If an intervention can be found which can be used together with a BACE inhibitor to promote neurogenesis and differetiation of newborn nerve cells, the result may be different.
References:
Carney RS. Partial, Rather than Full, BACE1 Inhibition May Be a Better Therapeutic Strategy for Alzheimer's Disease Due to Effects of Complete Loss of BACE1 Activity on Adult Hippocampal Neurogenesis. eNeuro. 2018 Sep-Oct;5(5) Epub 2018 Oct 17 PubMed.
USC Alzheimer’s Therapeutic Research Institute
The discontinuation of umibecestat in the API Generation studies is a terrible disappointment for the participants, investigators, and the entire field. It is fortunate that the data will be shared so that we can learn as much as possible from the trial experience. This is an essential responsibility: We must be thorough in our analysis to guide us forward.
With at least four BACE inhibitor programs now discontinued, and with cognitive worsening (along with some behavioral symptoms and weight loss) observed in multiple trials, some are suggesting that we abandon this strategy just as we did γ-secretase inhibition. I think this would be a costly mistake.
AD is a complex disorder, but it has a well-specified beginning: cleavage of APP to generate Aβ42. BACE inhibitors are orally bioavailable, brain-penetrant drugs that dramatically inhibit this cleavage. This is the strongest strategy for the primary prevention of AD (once we learn to identify those at high risk in middle age). It is also an attractive strategy for early intervention against AD pathophysiology, before the disease is complicated by extensive irreversible neurodegeneration and co-pathologies.

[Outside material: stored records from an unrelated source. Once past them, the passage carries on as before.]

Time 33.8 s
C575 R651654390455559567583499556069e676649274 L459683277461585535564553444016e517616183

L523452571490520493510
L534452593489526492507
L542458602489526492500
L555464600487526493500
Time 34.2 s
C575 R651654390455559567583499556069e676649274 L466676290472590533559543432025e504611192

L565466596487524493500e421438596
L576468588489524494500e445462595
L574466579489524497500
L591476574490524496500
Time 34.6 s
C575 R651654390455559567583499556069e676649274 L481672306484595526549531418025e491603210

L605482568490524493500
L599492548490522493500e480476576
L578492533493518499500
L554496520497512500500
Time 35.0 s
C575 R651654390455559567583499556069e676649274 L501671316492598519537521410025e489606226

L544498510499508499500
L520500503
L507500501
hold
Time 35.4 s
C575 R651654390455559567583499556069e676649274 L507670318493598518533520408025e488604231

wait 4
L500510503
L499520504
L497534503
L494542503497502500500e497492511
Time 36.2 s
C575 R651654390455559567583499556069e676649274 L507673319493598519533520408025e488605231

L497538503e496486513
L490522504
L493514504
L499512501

But with four BACE inhibitors down, and only one presently standing, isn’t the message clear: This approach is too toxic to be viable? No. We have not adequately explored this strategy. The trials have generally used high doses to achieve a high degree of inhibition of BACE. The atabecestat data suggest that the cognitive toxicity is dose-related and reversible. In the verubecestat data, an adverse cognitive signal appears early along with a bump in atrophy on MRI, but neither effect increases with time. While some scientists have demonstrated neurotoxicity in vitro with BACE inhibitors that may explain the toxicity, much remains to be learned about the mechanism.
Safety concerns will always be paramount. But we now know well how to monitor individuals in trials for cognitive toxicity; we know which measures are sensitive to this effect. We must continue our work to explore regimens with lower-potency BACE inhibition, obviously with the informed consent of participants and independent safety oversight. It remains quite plausible that BACE inhibition, at the right dose and disease stage, alone or in combination with other therapeutics, will have an important beneficial effect on disease progression.

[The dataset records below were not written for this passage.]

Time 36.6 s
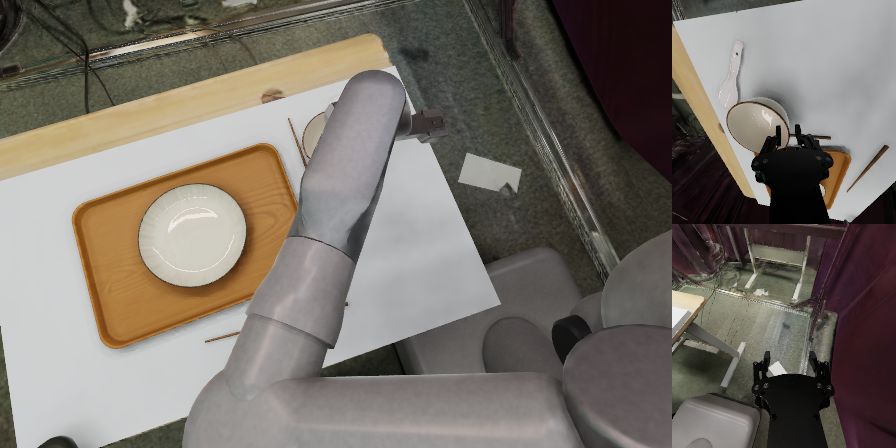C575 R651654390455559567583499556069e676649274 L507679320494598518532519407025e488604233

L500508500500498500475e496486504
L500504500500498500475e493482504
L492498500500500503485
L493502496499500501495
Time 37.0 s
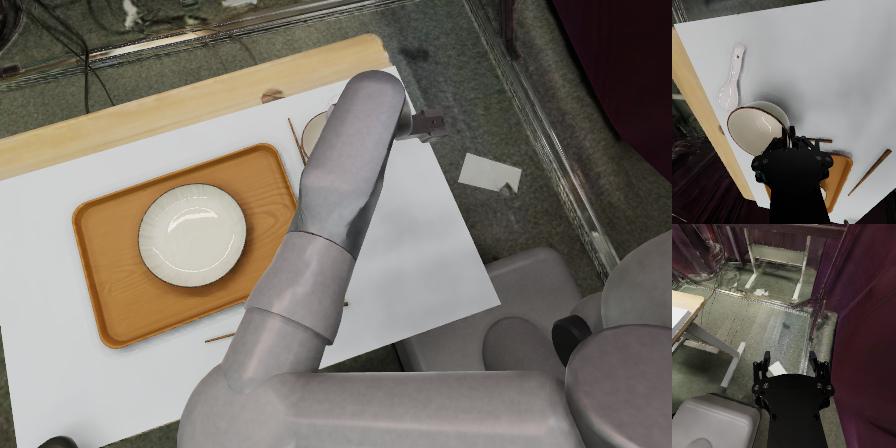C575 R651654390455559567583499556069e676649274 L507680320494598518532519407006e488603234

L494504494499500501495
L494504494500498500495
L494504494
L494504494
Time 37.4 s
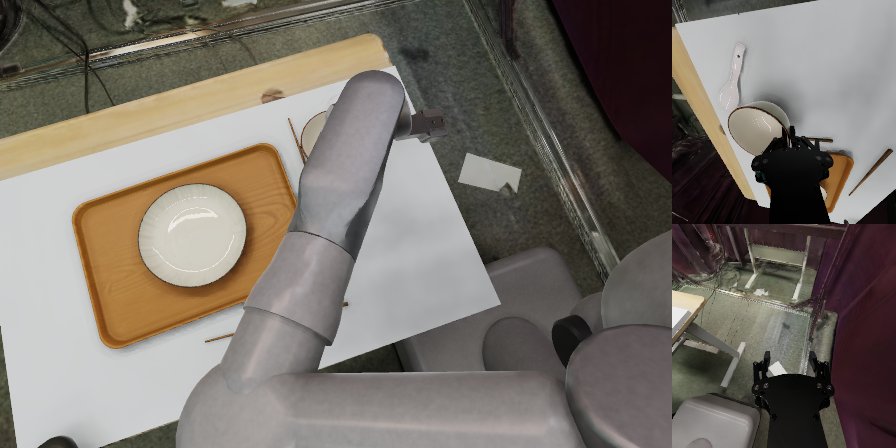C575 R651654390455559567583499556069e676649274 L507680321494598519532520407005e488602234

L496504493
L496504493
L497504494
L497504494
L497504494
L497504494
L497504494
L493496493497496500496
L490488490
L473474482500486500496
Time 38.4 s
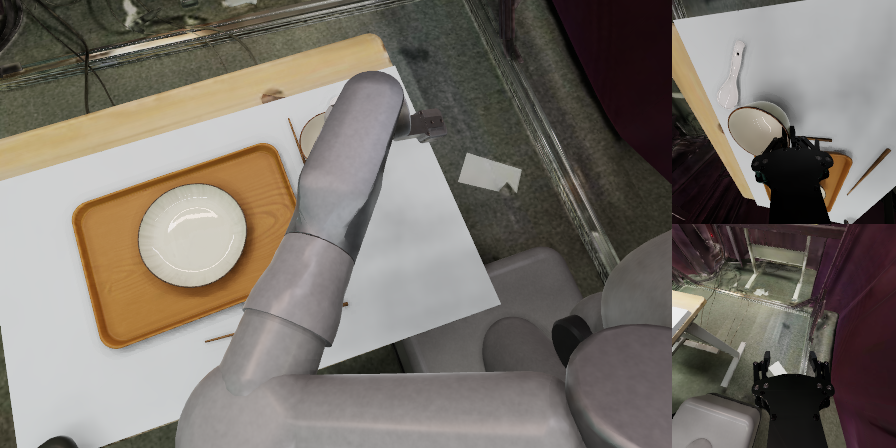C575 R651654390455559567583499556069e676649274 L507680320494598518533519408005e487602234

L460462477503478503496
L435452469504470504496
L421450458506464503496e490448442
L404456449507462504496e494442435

German Center for Neurodegenerative Diseases (DZNE)
This is sad news—both for the patients and for drug discovery using BACE1 as a drug target. A major question that arises from the stopped CNP-520 trials is: What is the mechanistic cause of the cognitive decline observed for a few different BACE1-targeted inhibitors? Given that CNP520 appears more selective for BACE1 than BACE2, it was assumed that BACE2 inhibition is a potential cause of the cognitive worsening. Now that CNP520 shows the same cognitive worsening, this argument does not appear to be valid anymore, or the inhibitors need to be even more specific for BACE1 (over BACE2) than CNP520.

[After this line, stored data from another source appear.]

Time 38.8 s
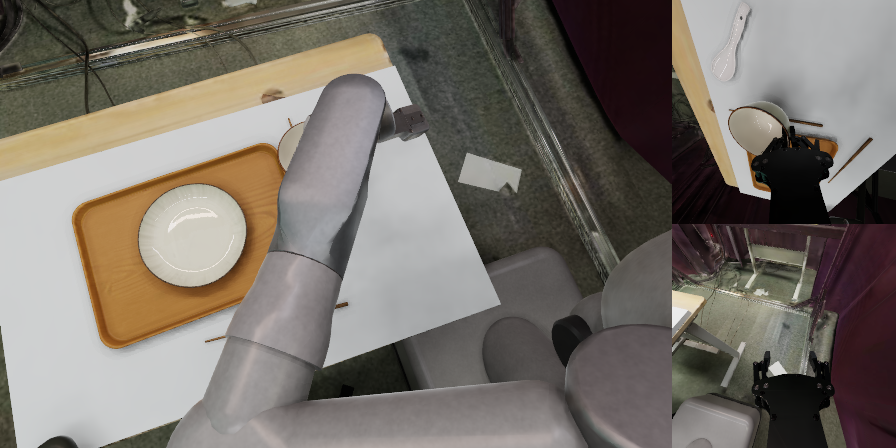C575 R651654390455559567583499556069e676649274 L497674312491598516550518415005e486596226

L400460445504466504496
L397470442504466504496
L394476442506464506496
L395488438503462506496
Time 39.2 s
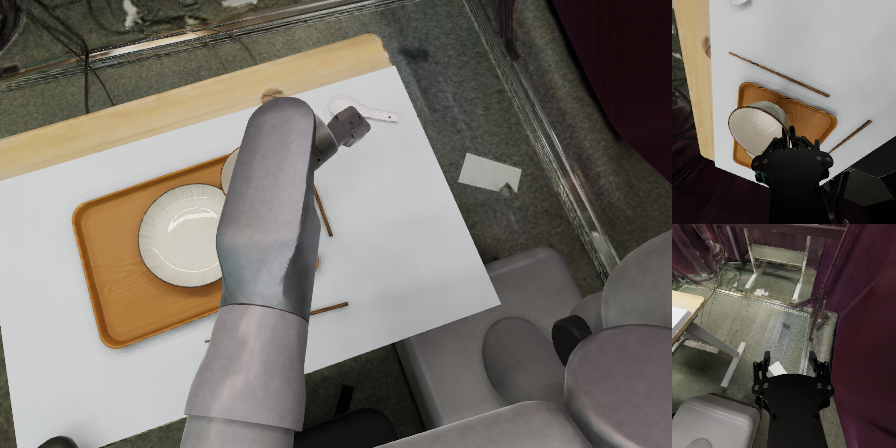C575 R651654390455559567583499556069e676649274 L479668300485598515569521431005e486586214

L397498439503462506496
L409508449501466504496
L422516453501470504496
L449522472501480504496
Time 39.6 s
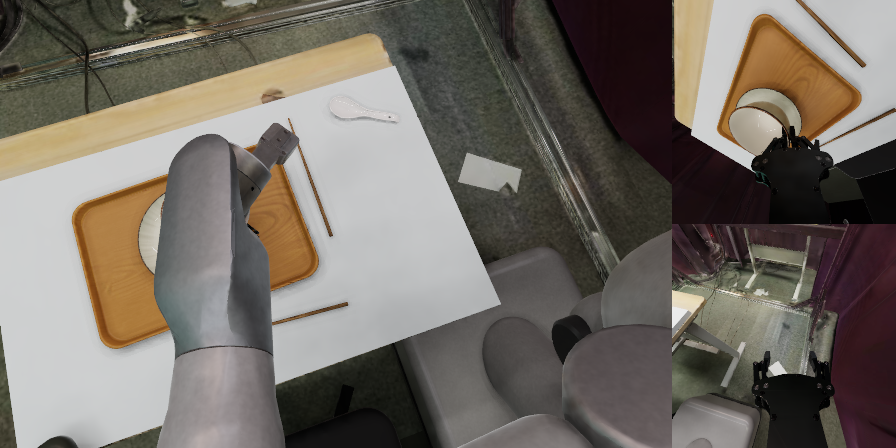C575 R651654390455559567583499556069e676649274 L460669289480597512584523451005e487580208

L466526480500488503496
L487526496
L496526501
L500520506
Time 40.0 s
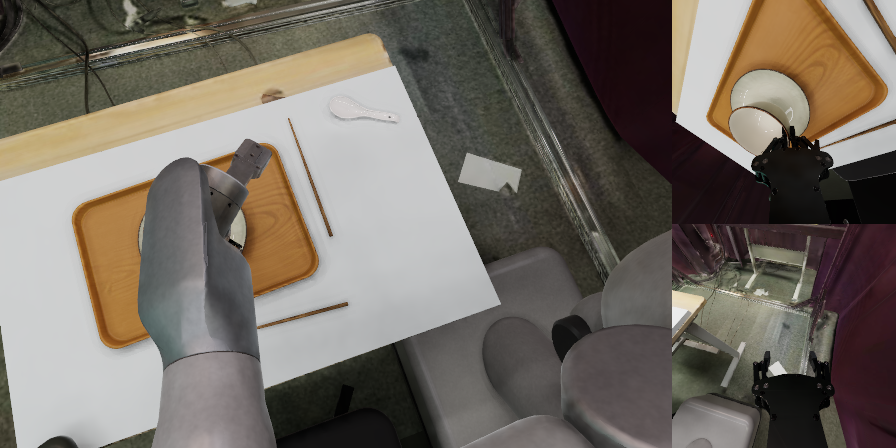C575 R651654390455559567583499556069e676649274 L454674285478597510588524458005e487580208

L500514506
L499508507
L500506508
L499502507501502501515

It would be very helpful to have an easily measurable biomarker for in vivo BACE2 target engagement, which, however, is still lacking. Another issue: An increasing number of scientists and managers start questioning whether BACE1 is a reasonable AD drug target. While this concern is understandable, it is too early to give up on BACE1—in particular because there is no other drug currently available and because it may take years before other drug targets yield effective drugs. What can we do with regard to BACE1 …? Lower the dose of the drug and use it for prevention rather than for treatment of AD.